Inbound MarketingHubSpot defined and took ownership of this concept, stating that the new age of marketing was one not led by outbound, disruption tactics, but fueled by a content driven web presence that attracted prospects. HubSpot became the technology of choice, particularly for small businesses aiming to drive top of the funnel lead generation through their websites.

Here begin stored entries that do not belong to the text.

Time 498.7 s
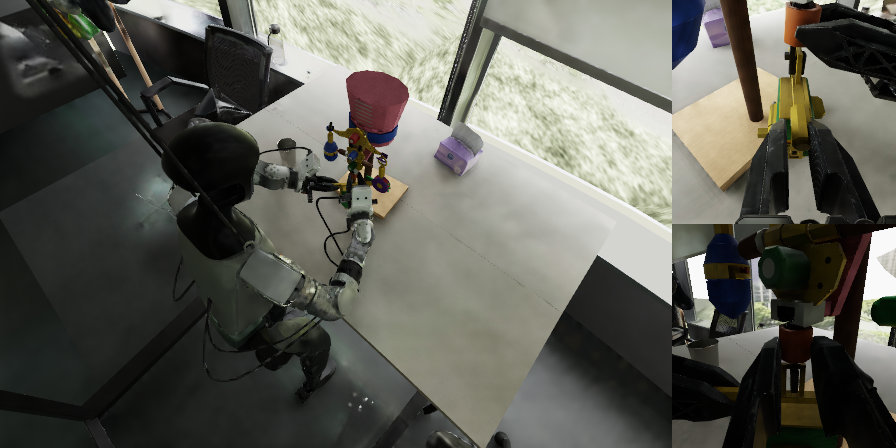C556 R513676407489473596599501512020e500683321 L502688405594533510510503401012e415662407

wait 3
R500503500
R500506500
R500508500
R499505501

Content Marketing – I started following Joe Pulizzi who espoused the virtues of content marketing. Some came to say “All marketing is content marketing” (to dismiss the notion of content marketing as a new insight), but the point regardless was that the value of thinking like a publisher and creating content to serve the needs of your audience was going to be a key driver for marketing success more than ever before. And I noted in this interview with Aberdeen Group, Content Marketing is essential to Inbound Marketing success and is in fact bigger in scope than Inbound Marketing as it fuels interactions with buyers at all stages including existing customers.

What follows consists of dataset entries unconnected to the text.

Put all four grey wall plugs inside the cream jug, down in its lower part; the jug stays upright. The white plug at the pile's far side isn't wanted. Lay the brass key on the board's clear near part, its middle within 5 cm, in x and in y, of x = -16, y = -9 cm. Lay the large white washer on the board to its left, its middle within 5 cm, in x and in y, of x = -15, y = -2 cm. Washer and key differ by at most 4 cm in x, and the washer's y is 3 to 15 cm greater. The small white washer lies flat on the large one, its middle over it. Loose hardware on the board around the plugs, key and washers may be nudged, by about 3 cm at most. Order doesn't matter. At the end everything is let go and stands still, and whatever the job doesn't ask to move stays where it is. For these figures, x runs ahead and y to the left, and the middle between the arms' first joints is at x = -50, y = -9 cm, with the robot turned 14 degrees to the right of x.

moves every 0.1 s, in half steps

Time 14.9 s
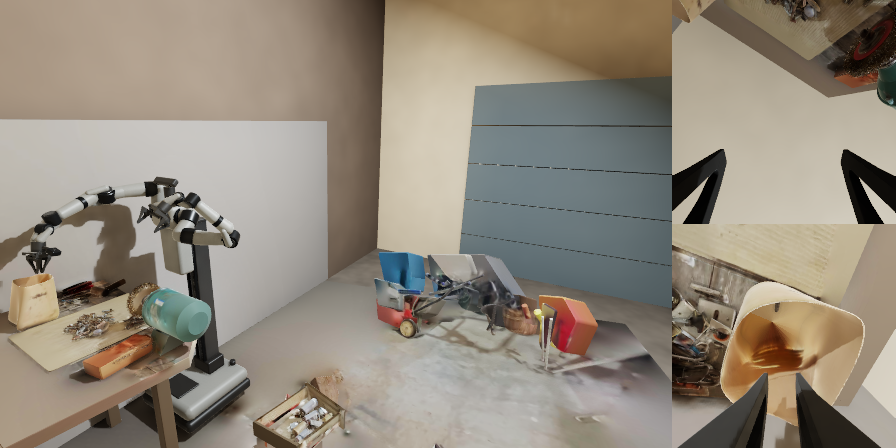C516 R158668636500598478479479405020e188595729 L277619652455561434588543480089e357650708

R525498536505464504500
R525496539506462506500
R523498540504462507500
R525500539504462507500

Revenue Marketing - The momentum of Revenue Marketing trailed a bit from the other two concepts, I seem to remember both Marketo and Eloqua stepping into that theme around early 2011. To me, Revenue Marketing meant that the marketer could now impact and measure all the way through to opportunity/pipeline and wins in connecting marketing investments and programs to business impact.

Interestingly, as I Google search these phrases today, we can see how they compare in terms of broad appeal:

  • 117,000 results for Revenue Marketing
  • 1,140,000 results for Inbound Marketing (10X Revenue Marketing)
  • 5,570,000 results for Content Marketing (48X Revenue Marketing)

So the Revenue Marketers are a more concentrated bunch, you might say, while the other concepts have more a broader following. Which is interesting because it's Revenue Marketing that drives sustained growth, through a variety of strategies, of which one will be Content Marketing. So you can make the case that Revenue Marketing is a much broader concept than Content Marketing in spite of only having 1/50th the buzz.

Which gets us to, the compilation of all three of these -- Moneyball Marketing. Moneyball Marketing is Revenue Marketing with a focus on data-driven business growth. Moneyball makes the mainstream connection to say we will do to Marketing what Billy Beane did to Baseball.... an analytics driven approach to building success. 

Moneyball Marketing requires a systematic and programmatic approach to scaling revenue through a marketing-to-sales end to end process.

Within this space we’ll discuss how to drive Moneyball Marketing including areas such as the Closed Loop Marketing process and systems required to power this and all the aspects of Demand Generation required to maximize the impact including digital marketing, marketing programs such as webinars,  customer marketing, influencer marketing, teleprospecting and sales prospecting programs.